The girl doesn’t turn around for the rest of the walk down the sidewalk. You think you catch her taking a glimpse at you from the corner of her eye, but as soon as your blue meet her lighter one’s, she seems startled and looks back to the front, her pace picking up and hand tightening around yours.

Then, all the sudden, she stops. You almost stumble into her at her quick halt. She whips around, ponytail chasing itself as she does so, her blue eyes determined and face scorched red.

You wonder if she is sick or has a fever, when she suddenly drops her folder and instead grabs your hands,causing you to drop your book in surprise at the quickness and strength of her petite hands.

Looking down at her, you hear her mutter something, but once again, it is just gargled and distorted to your ears. Then, all of the sudden, she props herself on her toes, pulls her arms and your arms down for balance, leans in, and lets her lips graze yours.

You are shocked, stunned that a girl you just met would actually just come up and kiss you. You are confused; why was she doing this, you didn’t know each other, right?

Her lips linger for a moment, soft and plump against yours, the heat from her cheeks radiating off. The smell of clean snow enters your nostrils, a smell that must belong to her.

Then, she retreats, and is standing merely with your hands in hers, face even more red, if it was possible.

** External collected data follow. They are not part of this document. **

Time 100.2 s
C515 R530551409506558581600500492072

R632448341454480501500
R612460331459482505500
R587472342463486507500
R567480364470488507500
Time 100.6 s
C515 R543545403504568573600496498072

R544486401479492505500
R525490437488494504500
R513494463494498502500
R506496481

You look at her, wondering what to make of the girl in front of you, and are just about to ask her her name when she looks up at you, averts her gaze to the ground, and this time, you are shocked to hear actually words leave her lips, quiet and muttered:

“Happy Birthday Caleb.”


Once again, the numbing chill enters your body,swirling around and settling into every inch of skin it could fit, absorbing any pathetic amount of warmth left and staking its’ territory.

The cold is harsh and sucks up your body heat without a warning. The very action makes it hard to even think, to even process what just happened, what it was that you just saw, or well, were.

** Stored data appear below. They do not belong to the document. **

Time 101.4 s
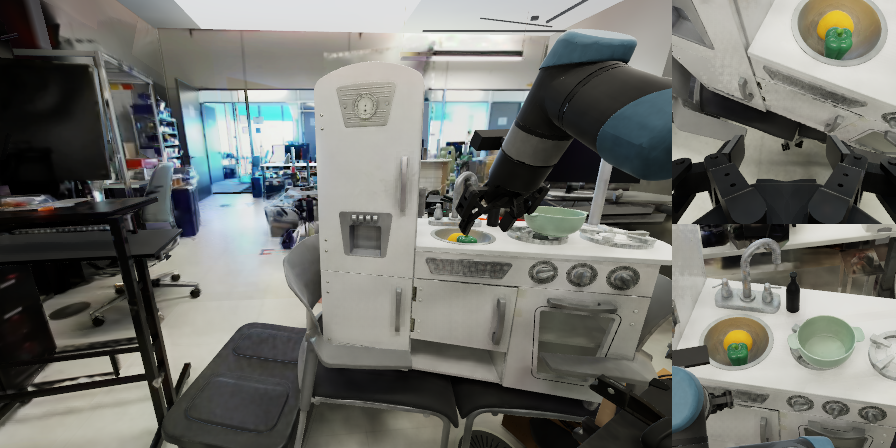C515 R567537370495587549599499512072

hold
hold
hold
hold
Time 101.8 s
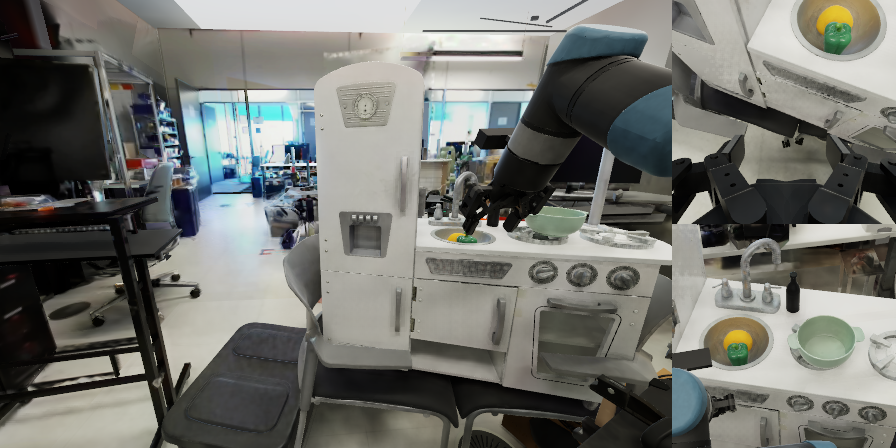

Was it a dream? Or a memory?

But, if it was a memory, it wasn’t old...

Did that mean you didn’t have some of your memory, or any of it?

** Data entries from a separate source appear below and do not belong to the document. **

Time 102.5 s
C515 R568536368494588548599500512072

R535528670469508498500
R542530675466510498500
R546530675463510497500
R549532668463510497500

As this thought crossed your shivering mind, many more followed a suit:

How could you not notice? If you had no memory of anything, then how could you not have noticed until now?

And with this, more simple yet integral questions to your very person entered your mind:

Who are you? What are you doing here? How long had you been here?

What is your name?

You rattled your mind for an answer to any of these simple questions that a toddler could answer with ease. But, nothing came. All that answered was a void of black and mystery.

“Happy Birthday Caleb.”

You seem to freeze, not literally, but more internally as this sentence whisps out of the void and echoes all around your head.

Caleb. That’s what the girl said, what she called you.

Was that who you were? Are? Caleb?

Was that your name?

As this thought swirls among the many in your brain about you yourself, a dull throb from the back of your head interrupts your rushing anxiety.

Remembering that it was this, this throb that caused all that had happened since you first woke up in here and not wanting to experience what you just went through again, you wait an extra few minutes  to let the throb drop down to a mere sore beat against your brain. Then, carefully, hand stiff and shaking from the cold, you bring your fingers back and gingerly brush the area where the beat comes from.

As your fingers touch the spot, you notice that it is wet, a thick sort-of wet, kind of like putting your fingers in pudding. Not exactly wet, nor solid, but somewhere in between. Taking a breath, you put a little more pressure into your examining fingers, and lift your head just a little to get a better feel of how long the wound actually is.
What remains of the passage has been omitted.